First, I noticed the title might be a bit misleading. Could you please clarify where the temporal scales of NIOs are presented in the paper? It seems like only estimates of spatial scales are shown in Figure 5. Apart from the intrinsic time scales of NIOs determined by the inertial frequency, I haven’t found any results about their decay temporal time scales or any other time scales. By analyzing single trajectories, this is a topic I explored in my own study from 2010 (Elipot et al. 2010 doi: 10.1029/2009JC005679). In this study, I also demonstrate the significant influence of the mesoscale on the characteristics of NIOs, which you seem to dismiss as “certainly not dominant”. Could you please provide the basis for this statement?

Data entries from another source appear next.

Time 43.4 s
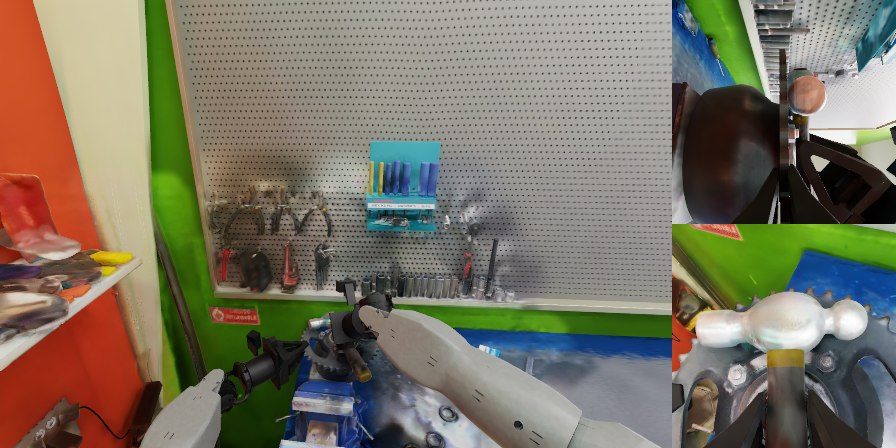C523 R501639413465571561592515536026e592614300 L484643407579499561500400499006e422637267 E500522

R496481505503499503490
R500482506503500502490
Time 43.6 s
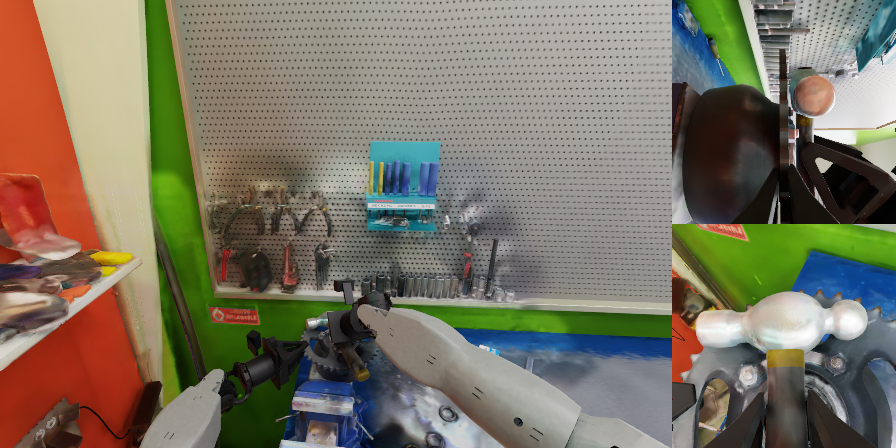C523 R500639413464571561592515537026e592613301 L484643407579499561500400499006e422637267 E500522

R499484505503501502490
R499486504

Second, I’m curious about the method you’re using to interpolate model velocities onto the position and time (of year?) of the drifters. Is this really a way to validate the model (LLC2160-C1440) for simulating NIOs? Because the displacements of the true drifters don’t match the velocity field of the model, their pair separation distances don’t either. In fact, you’re sampling the model in a way that’s pretty limited. Alternatively, you could use all the data points from the model to calculate the spatial decorrelation scale of NIOs from filtered model velocities. That way, I think the studies by Yu et al. 2019 and Arbic et al. 2022 (doi: 10.1029/2022JC018551) are a more straightforward comparison of NIOs in drifter data and in model data. Even though these studies are only concerned with the energy of NIOs, not their temporal or spatial scales, which is what you’re interested in.

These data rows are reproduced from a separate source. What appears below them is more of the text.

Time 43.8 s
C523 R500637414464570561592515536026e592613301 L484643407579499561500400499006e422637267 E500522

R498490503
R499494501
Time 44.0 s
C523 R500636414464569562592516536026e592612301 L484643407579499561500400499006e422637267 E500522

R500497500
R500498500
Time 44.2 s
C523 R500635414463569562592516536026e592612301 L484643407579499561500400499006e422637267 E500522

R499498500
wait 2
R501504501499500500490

Third, the main results in Figure 5 might be reliable, but they’re not presented in a robust way. It’s important to include uncertainty estimates for these results. How can we be sure that the spatial scales are different between NIO and low-frequency motions without any uncertainty estimates? Also, the paper should mention how many pairs of data are actually used in the calculations. Since the size of your boxes and the distribution of the data change depending on latitude, I think the uncertainty estimates in Figure 5b would also vary a lot. Additionally, I think some of the choices of the analyses aren’t explained well. Why would a correlation threshold of 0.5 give us a meaningful decorrelation scale estimate? How dependent are the results in Figure 5b to this choice? Other metrics could be used, like the x-axis intercept of the slope at distance zero, or fitting parametric models of the decorrelation or cross-covariance function to your results.

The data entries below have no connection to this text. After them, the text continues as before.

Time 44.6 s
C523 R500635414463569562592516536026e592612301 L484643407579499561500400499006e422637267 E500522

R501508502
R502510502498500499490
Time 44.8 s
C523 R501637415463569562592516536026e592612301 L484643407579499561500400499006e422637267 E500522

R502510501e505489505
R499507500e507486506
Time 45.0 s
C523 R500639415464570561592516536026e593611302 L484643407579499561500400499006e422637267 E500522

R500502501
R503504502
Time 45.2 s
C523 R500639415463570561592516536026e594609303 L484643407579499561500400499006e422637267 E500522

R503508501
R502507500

Another technical comment is about the filtering method. My understanding is that you filter the velocity in the range [0.9 f, 1.1 f] where f is the inertial frequency at the center latitude of each 5 degree latitudinal band. (As I understand what you mean by “f computed for the mean latitude of the 5° bin”, or do you mean the mean value of the drifter positions in that band?). If my understanding is correct, an simple calculation shows that [0.9 f, 1.1 f] covers the range of inertial frequencies in a 5 degree band only for latitudes above 22.5 degrees. Below that latitude, the range does not cover the full range of inertial frequencies and you might be underestimating the inertial velocities. Also, why presenting only the zonal velocity autocorrelation functions? If you considered the phase and amplitude of the complex-valued velocity autocovariance function you would disentangle the decay of the covariance due to phase on one hand, and due to amplitude on the other hand.
Finally, I noticed that there hasn’t been much discussion about the meaning and importance of your results. I’m curious to know how these results can be explicitly applied to the potential data from the upcoming ODYSEA satellite mission.
I attach a PDF document with some detailed comments, probably best viewed with Adobe Acrobat.